2. Demonstrate leadership and communication skills to effectively implement patient safety and quality improvement initiatives within the context of the interprofessional team.
3. Demonstrate an awareness of complex organizational systems.
4. Demonstrate a basic understanding of organizational structure, mission, vision, philosophy, and values.
5. Participate in quality and patient safety initiatives, recognizing that these are complex system issues, which involve individuals, families, groups, communities, populations, and other members of the healthcare team.
6. Apply concepts of quality and safety using structure, process, and outcome measures to identify clinical questions and describe the process of changing current practice.
7. Promote factors that create a culture of safety and caring.

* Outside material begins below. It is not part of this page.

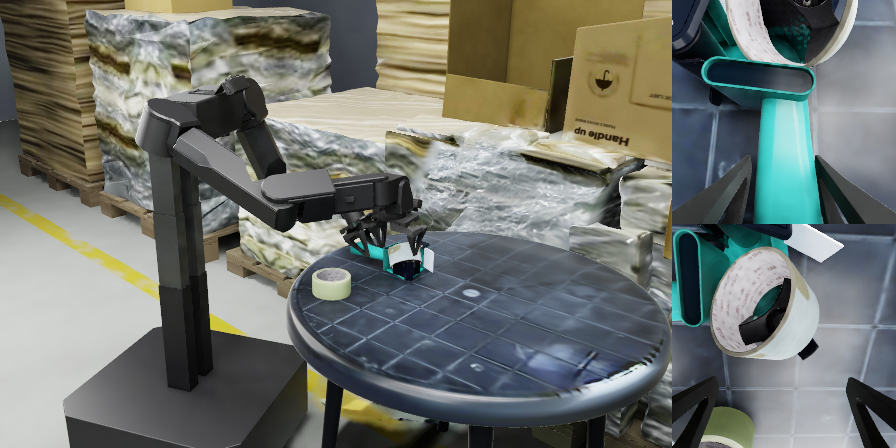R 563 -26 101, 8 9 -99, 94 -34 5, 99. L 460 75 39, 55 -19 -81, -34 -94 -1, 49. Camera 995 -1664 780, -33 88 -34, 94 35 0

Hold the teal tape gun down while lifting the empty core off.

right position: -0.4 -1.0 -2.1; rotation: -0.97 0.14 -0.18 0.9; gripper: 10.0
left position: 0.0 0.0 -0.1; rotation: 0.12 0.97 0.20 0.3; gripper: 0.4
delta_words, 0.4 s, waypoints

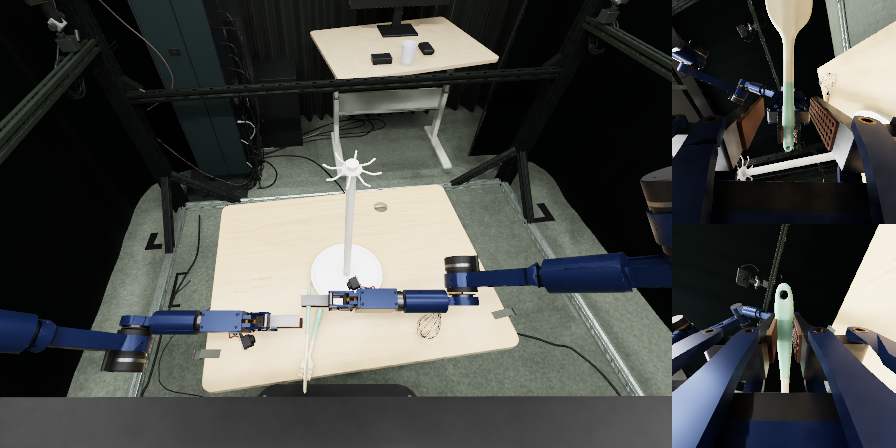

8. Promote achievement of safe and quality outcomes of care for diverse populations.
9. Apply quality improvement processes to effectively implement patient safety initiatives and monitor performance measures, including nursesensitive indicators in the microsystem of care.
10. Use improvement methods, based on data from the outcomes of care processes, to design and test changes to continuously improve the quality and safety of health care.
11. Employ principles of quality improvement, healthcare policy, and costeffectiveness to assist in the development and initiation of effective plans for the microsystem and/or systemwide practice improvements that will improve the quality of healthcare delivery.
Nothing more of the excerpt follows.